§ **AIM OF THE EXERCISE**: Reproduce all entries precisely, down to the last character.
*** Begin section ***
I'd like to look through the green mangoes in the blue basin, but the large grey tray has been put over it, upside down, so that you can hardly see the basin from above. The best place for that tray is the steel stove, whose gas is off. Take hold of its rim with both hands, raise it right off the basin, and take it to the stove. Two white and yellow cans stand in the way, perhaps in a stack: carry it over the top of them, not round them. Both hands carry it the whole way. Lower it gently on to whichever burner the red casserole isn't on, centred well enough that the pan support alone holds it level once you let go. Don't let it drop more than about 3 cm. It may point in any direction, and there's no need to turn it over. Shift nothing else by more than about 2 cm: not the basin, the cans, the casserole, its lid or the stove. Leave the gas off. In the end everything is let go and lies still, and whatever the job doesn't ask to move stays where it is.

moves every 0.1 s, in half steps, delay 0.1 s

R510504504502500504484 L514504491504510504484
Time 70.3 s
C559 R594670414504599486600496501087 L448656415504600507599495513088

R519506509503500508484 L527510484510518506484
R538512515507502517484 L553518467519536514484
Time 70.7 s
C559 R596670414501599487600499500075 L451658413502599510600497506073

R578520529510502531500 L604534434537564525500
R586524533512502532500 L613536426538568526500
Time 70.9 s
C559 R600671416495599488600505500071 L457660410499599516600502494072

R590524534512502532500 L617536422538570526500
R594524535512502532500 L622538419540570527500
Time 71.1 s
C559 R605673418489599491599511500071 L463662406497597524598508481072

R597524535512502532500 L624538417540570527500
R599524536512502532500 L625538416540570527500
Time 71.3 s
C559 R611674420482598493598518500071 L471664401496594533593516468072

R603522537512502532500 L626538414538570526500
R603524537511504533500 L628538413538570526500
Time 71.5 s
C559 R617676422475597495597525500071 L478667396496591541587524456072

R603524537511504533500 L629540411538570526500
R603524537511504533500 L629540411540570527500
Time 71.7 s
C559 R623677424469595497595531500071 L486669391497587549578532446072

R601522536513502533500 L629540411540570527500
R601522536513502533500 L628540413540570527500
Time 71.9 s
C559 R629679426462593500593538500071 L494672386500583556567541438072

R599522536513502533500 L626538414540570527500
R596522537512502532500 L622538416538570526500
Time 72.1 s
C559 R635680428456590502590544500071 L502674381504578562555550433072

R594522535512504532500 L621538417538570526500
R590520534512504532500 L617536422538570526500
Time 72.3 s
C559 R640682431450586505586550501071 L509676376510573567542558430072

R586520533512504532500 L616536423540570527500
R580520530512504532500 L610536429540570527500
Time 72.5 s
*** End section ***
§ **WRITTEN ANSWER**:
I'd like to look through the green mangoes in the blue basin, but the large grey tray has been put over it, upside down, so that you can hardly see the basin from above. The best place for that tray is the steel stove, whose gas is off. Take hold of its rim with both hands, raise it right off the basin, and take it to the stove. Two white and yellow cans stand in the way, perhaps in a stack: carry it over the top of them, not round them. Both hands carry it the whole way. Lower it gently on to whichever burner the red casserole isn't on, centred well enough that the pan support alone holds it level once you let go. Don't let it drop more than about 3 cm. It may point in any direction, and there's no need to turn it over. Shift nothing else by more than about 2 cm: not the basin, the cans, the casserole, its lid or the stove. Leave the gas off. In the end everything is let go and lies still, and whatever the job doesn't ask to move stays where it is.

moves every 0.1 s, in half steps, delay 0.1 s

R510504504502500504484 L514504491504510504484
Time 70.3 s
C559 R594670414504599486600496501087 L448656415504600507599495513088

R519506509503500508484 L527510484510518506484
R538512515507502517484 L553518467519536514484
Time 70.7 s
C559 R596670414501599487600499500075 L451658413502599510600497506073

R578520529510502531500 L604534434537564525500
R586524533512502532500 L613536426538568526500
Time 70.9 s
C559 R600671416495599488600505500071 L457660410499599516600502494072

R590524534512502532500 L617536422538570526500
R594524535512502532500 L622538419540570527500
Time 71.1 s
C559 R605673418489599491599511500071 L463662406497597524598508481072

R597524535512502532500 L624538417540570527500
R599524536512502532500 L625538416540570527500
Time 71.3 s
C559 R611674420482598493598518500071 L471664401496594533593516468072

R603522537512502532500 L626538414538570526500
R603524537511504533500 L628538413538570526500
Time 71.5 s
C559 R617676422475597495597525500071 L478667396496591541587524456072

R603524537511504533500 L629540411538570526500
R603524537511504533500 L629540411540570527500
Time 71.7 s
C559 R623677424469595497595531500071 L486669391497587549578532446072

R601522536513502533500 L629540411540570527500
R601522536513502533500 L628540413540570527500
Time 71.9 s
C559 R629679426462593500593538500071 L494672386500583556567541438072

R599522536513502533500 L626538414540570527500
R596522537512502532500 L622538416538570526500
Time 72.1 s
C559 R635680428456590502590544500071 L502674381504578562555550433072

R594522535512504532500 L621538417538570526500
R590520534512504532500 L617536422538570526500
Time 72.3 s
C559 R640682431450586505586550501071 L509676376510573567542558430072

R586520533512504532500 L616536423540570527500
R580520530512504532500 L610536429540570527500
Time 72.5 s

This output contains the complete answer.